This occupancy level is published on the Dubrovnik Visitors website with a simple traffic-light code: green for fewer than 6,000 people, yellow between 6,000 and 8,000, red above 8,000. A predictive model combines the live counts with scheduled cruise passengers, recorded arrivals and overnight stays, and weather forecasts to identify likely surges so that staff and route management can be positioned in advance. Operations are tightly aligned with policy.
Working with cruise lines, Dubrovnik set a practical cap of two ships in port at once, flattening peaks in daily visitor numbers. In September 2025, the mayor announced that from 2026 visits to the City Walls will require advance, timed reservations, while a special traffic-management zone around the historic core restricts vehicle access most of the year to protect the pedestrian environment.

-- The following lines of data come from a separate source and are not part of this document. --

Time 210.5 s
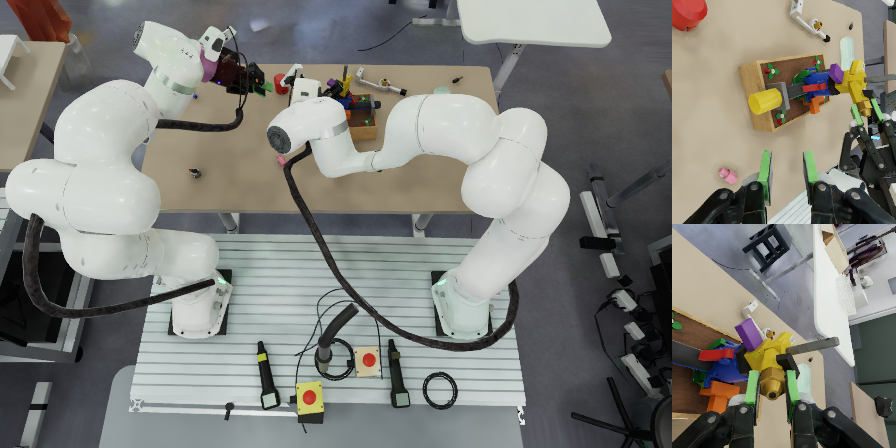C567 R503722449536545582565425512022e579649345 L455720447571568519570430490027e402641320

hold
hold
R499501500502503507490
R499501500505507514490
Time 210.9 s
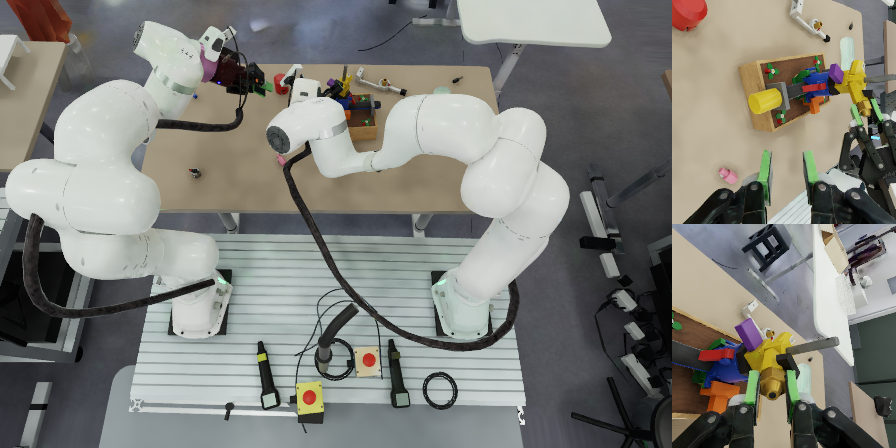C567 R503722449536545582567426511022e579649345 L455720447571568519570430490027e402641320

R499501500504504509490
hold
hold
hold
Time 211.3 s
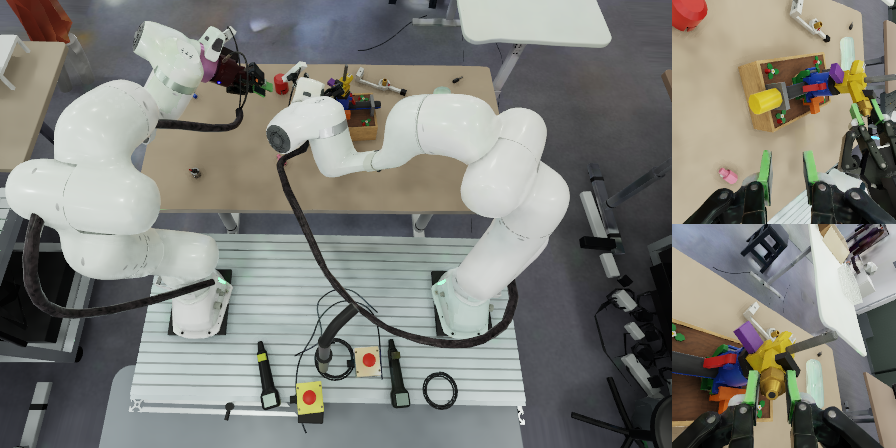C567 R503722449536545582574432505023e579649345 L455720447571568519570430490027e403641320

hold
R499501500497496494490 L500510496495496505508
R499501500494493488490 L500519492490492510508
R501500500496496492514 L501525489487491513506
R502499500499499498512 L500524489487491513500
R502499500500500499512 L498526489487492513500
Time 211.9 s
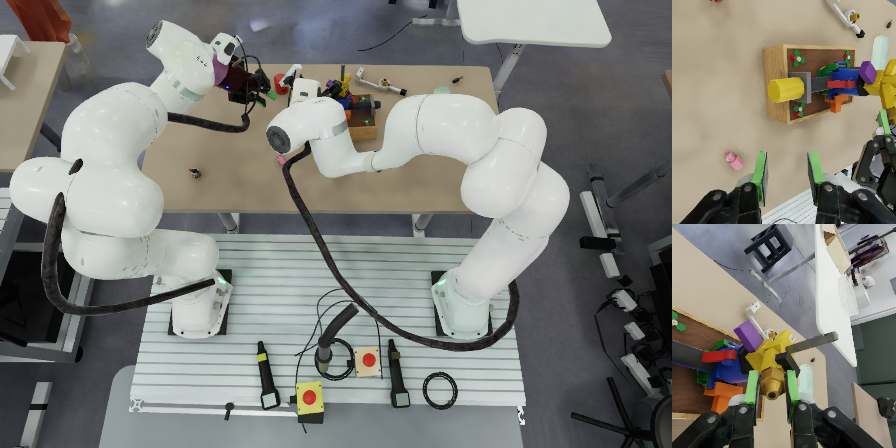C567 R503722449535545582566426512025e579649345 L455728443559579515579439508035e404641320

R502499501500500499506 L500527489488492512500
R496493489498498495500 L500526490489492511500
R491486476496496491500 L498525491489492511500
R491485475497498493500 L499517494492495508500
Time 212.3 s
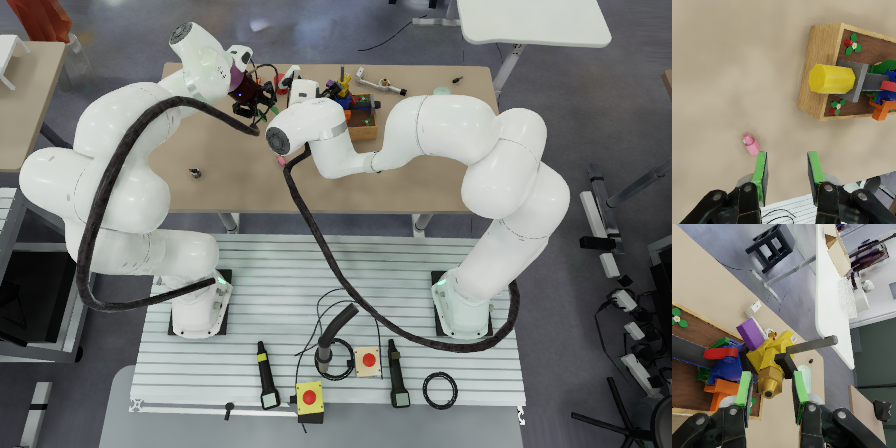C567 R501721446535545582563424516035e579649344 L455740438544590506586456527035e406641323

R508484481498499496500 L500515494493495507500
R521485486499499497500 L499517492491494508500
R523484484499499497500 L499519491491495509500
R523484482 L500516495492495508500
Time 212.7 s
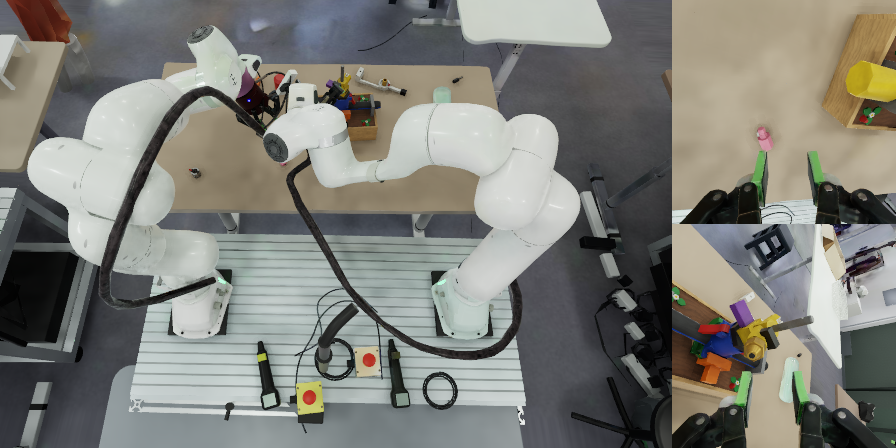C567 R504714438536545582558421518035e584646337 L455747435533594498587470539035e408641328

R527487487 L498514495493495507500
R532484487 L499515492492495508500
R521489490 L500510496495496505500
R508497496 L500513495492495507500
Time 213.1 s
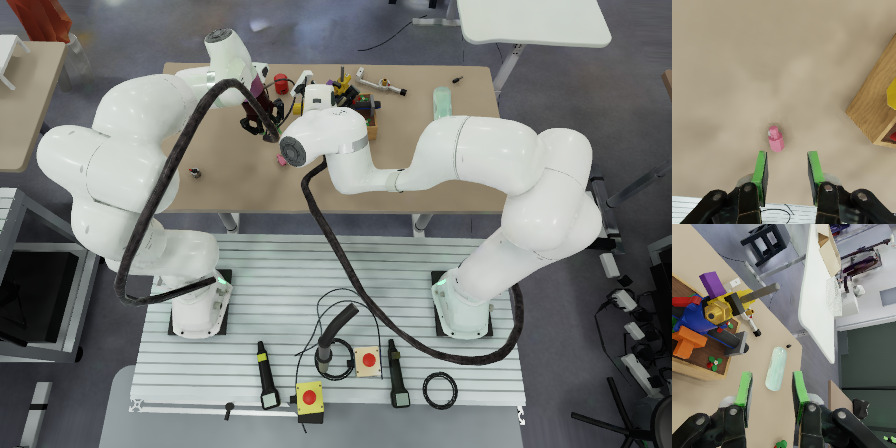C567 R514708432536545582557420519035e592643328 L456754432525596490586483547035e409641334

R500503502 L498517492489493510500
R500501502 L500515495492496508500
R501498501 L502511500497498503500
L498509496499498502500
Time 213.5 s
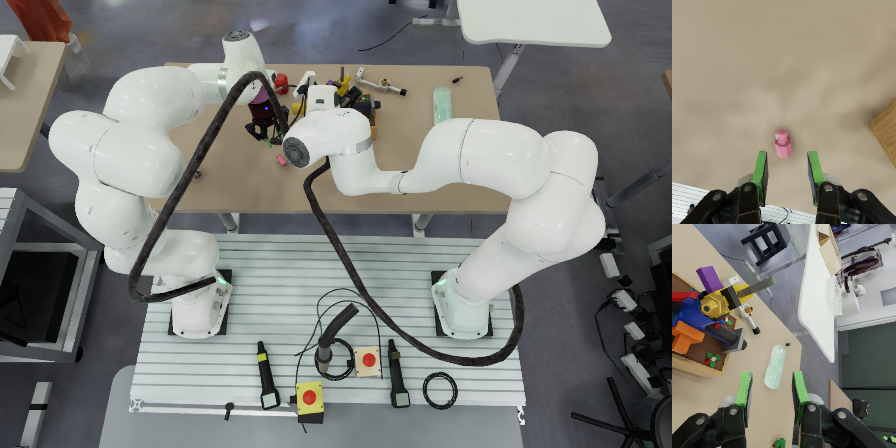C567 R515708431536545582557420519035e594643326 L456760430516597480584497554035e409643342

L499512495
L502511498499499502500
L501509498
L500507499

These regulatory measures complement the digital tools by limiting maximum pressure, managing access to key assets and reducing motorised traffic near the core.

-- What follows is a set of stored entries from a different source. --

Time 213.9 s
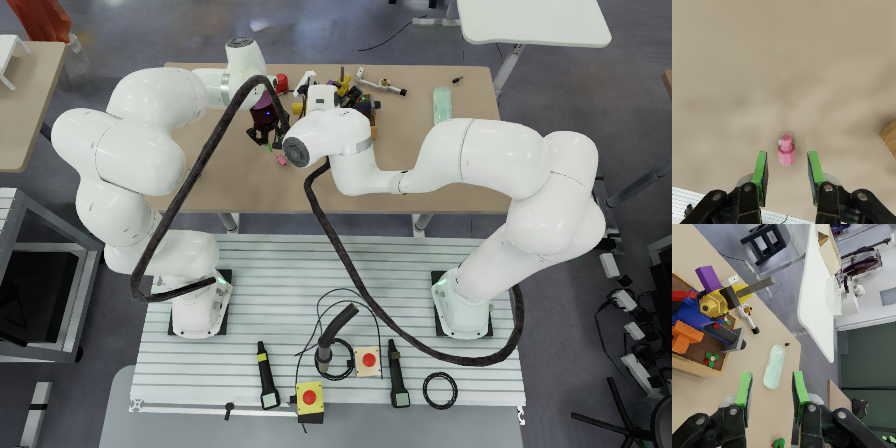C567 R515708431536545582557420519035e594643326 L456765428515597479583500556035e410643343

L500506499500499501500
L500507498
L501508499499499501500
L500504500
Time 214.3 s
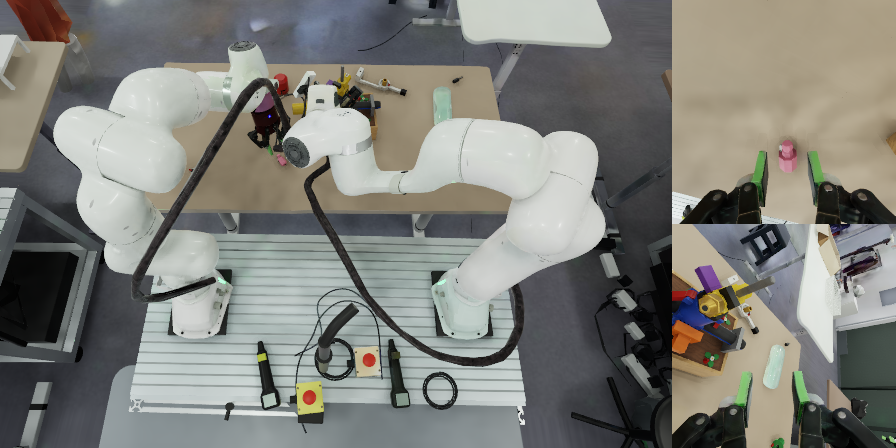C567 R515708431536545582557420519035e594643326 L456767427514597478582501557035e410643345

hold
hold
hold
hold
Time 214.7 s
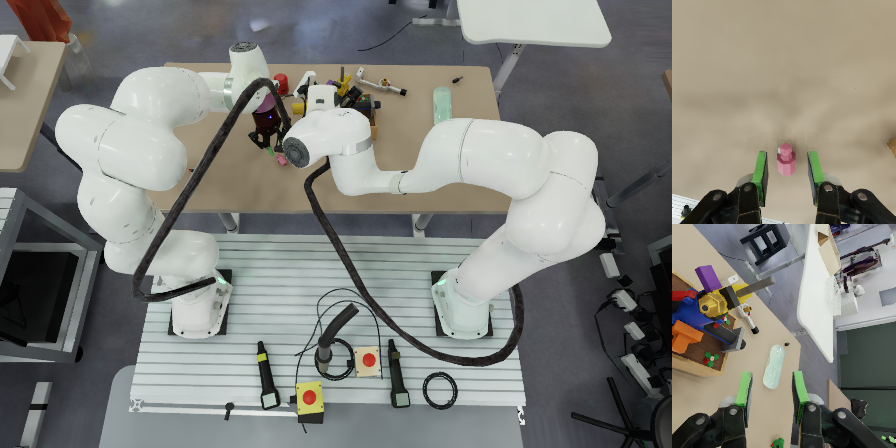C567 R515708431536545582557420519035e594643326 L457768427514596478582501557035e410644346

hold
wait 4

According to case materials, the combination of live counting, public dashboards and operational rules has shifted Dubrovnik from reactive to proactive crowd management. Managers, guides and visitors now share the same 15-minute occupancy status, which allows tour leaders to pace group entries during yellow periods and avoid short red peaks.

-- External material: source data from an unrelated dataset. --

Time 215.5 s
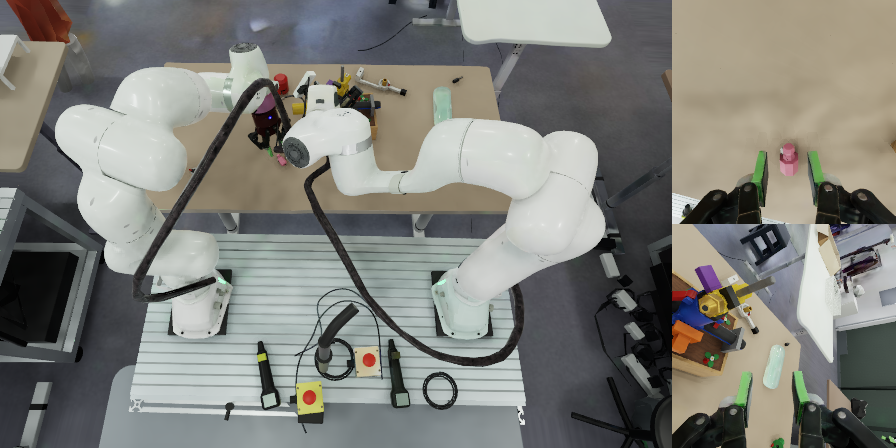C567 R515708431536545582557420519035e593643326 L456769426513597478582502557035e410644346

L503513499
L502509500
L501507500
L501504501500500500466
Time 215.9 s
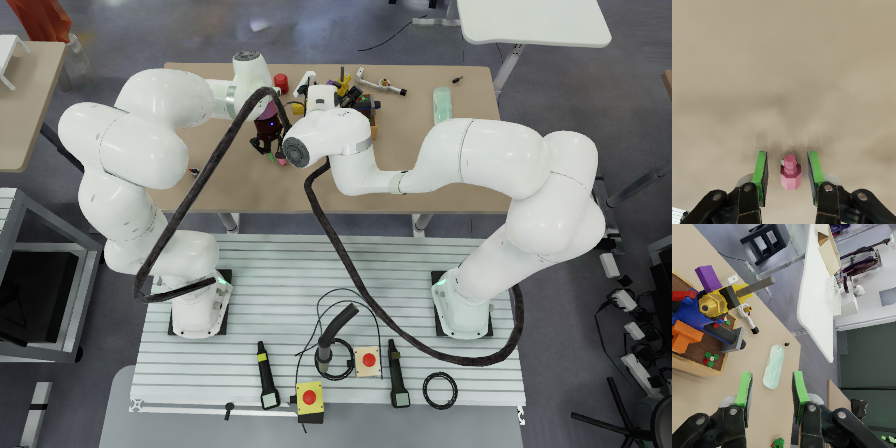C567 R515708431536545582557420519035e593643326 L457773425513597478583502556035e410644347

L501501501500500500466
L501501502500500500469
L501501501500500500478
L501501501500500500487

Comparisons between 2019 and earlier seasons show noticeably smoother flows through main gates when the system is used to spread entries and adjust routes. Publishing the occupancy levels online has also improved transparency and visitor self-management by allowing people to plan visits around the busiest windows.
More broadly, the integration of digital tools with cruise caps, future timed ticketing for the City Walls and a traffic-management zone demonstrates how heritage cities can pair technology with governance reforms to mitigate overtourism while maintaining a high-quality visitor experience.